本节简单介绍如何从远程 Hadoop 集群中批量加载数据文件到 Druid 集群中。本文操作均是以 Hadoop 用户进行，请先在 Druid 集群和 Hadoop 集群上都切换到 Hadoop 用户。
批量加载数据到 Druid 集群
1. 在对应远程 Hadoop 集群上，以 Hadoop 用户执行以下新建目录命令：
hdfs dfs -mkdir /druid
hdfs dfs -mkdir /druid/segments
hdfs dfs -mkdir /quickstart
hdfs dfs -chmod 777 /druid
hdfs dfs -chmod 777 /druid/segments
hdfs dfs -chmod 777 /quickstart
注意
如果 Druid 集群和 Hadoop 集群是两个独立集群，则目录需要建立在对应 Hadoop 集群上（之后的操作类似，注意分辨正确操作对应的集群）；如果在测试环境下 Druid 集群和 Hadoop 集群是同一个集群，则在同集群操作即可。
2. 上传测试包
Druid 集群下自带一个名为 Wikiticker 的数据集示例（默认路径 /usr/local/service/druid/quickstart/tutorial/wikiticker-2015-09-12-sampled.json.gz），将 Druid 集群内的数据集上传到对应远程 Hadoop 集群，是在远程 Hadoop 集群上传。

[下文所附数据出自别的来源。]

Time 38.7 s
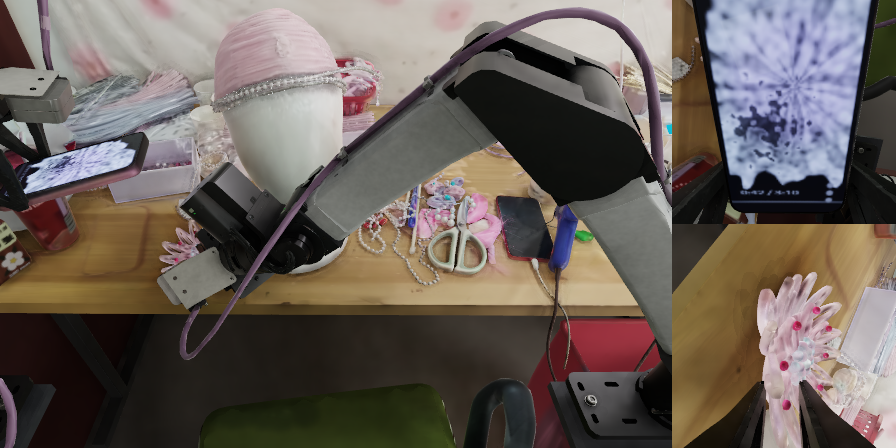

hdfs dfs -put wikiticker-2015-09-12-sampled.json.gz /quickstart/wikiticker-2015-09-12-sampled.json.gz
3. 编译索引文件
准备一个索引文件，仍然使用 Druid 集群的样例文件 /usr/local/service/druid/quickstart/tutorial/wikipedia-index-hadoop.json，命令如下：
{
  "type" : "index_hadoop",
  "spec" : {
 "dataSchema" : {
   "dataSource" : "wikipedia",
   "parser" : {
     "type" : "hadoopyString",
     "parseSpec" : {
       "format" : "json",
       "dimensionsSpec" : {
         "dimensions" : [
           "channel",
           "cityName",
           "comment",
           "countryIsoCode",
           "countryName",
           "isAnonymous",
           "isMinor",
           "isNew",
           "isRobot",
           "isUnpatrolled",
           "metroCode",
           "namespace",
           "page",
           "regionIsoCode",
           "regionName",
           "user",
           { "name": "added", "type": "long" },
           { "name": "deleted", "type": "long" },
           { "name": "delta", "type": "long" }
         ]
       },
       "timestampSpec" : {
         "format" : "auto",
         "column" : "time"
       }
     }
   },
   "metricsSpec" : [],
   "granularitySpec" : {
     "type" : "uniform",
     "segmentGranularity" : "day",
     "queryGranularity" : "none",
     "intervals" : ["2015-09-12/2015-09-13"],
     "rollup" : false
   }
 },
 "ioConfig" : {
   "type" : "hadoop",
   "inputSpec" : {
     "type" : "static",
     "paths" : "/quickstart/wikiticker-2015-09-12-sampled.json.gz"
   }
 },
 "tuningConfig" : {
   "type" : "hadoop",
   "partitionsSpec" : {
     "type" : "hashed",
     "targetPartitionSize" : 5000000
   },
   "forceExtendableShardSpecs" : true,
   "jobProperties" : {
     "yarn.nodemanager.vmem-check-enabled" : "false",
     "mapreduce.map.java.opts" : "-Duser.timezone=UTC -Dfile.encoding=UTF-8",
     "mapreduce.job.user.classpath.first" : "true",
     "mapreduce.reduce.java.opts" : "-Duser.timezone=UTC -Dfile.encoding=UTF-8",
     "mapreduce.map.memory.mb" : 1024,
     "mapreduce.reduce.memory.mb" : 1024
   }
 }
  },
  "hadoopDependencyCoordinates": ["org.apache.hadoop:hadoop-client:2.8.5"]
}
说明：
hadoopDependencyCoordinates 为依赖的 Hadoop 版本。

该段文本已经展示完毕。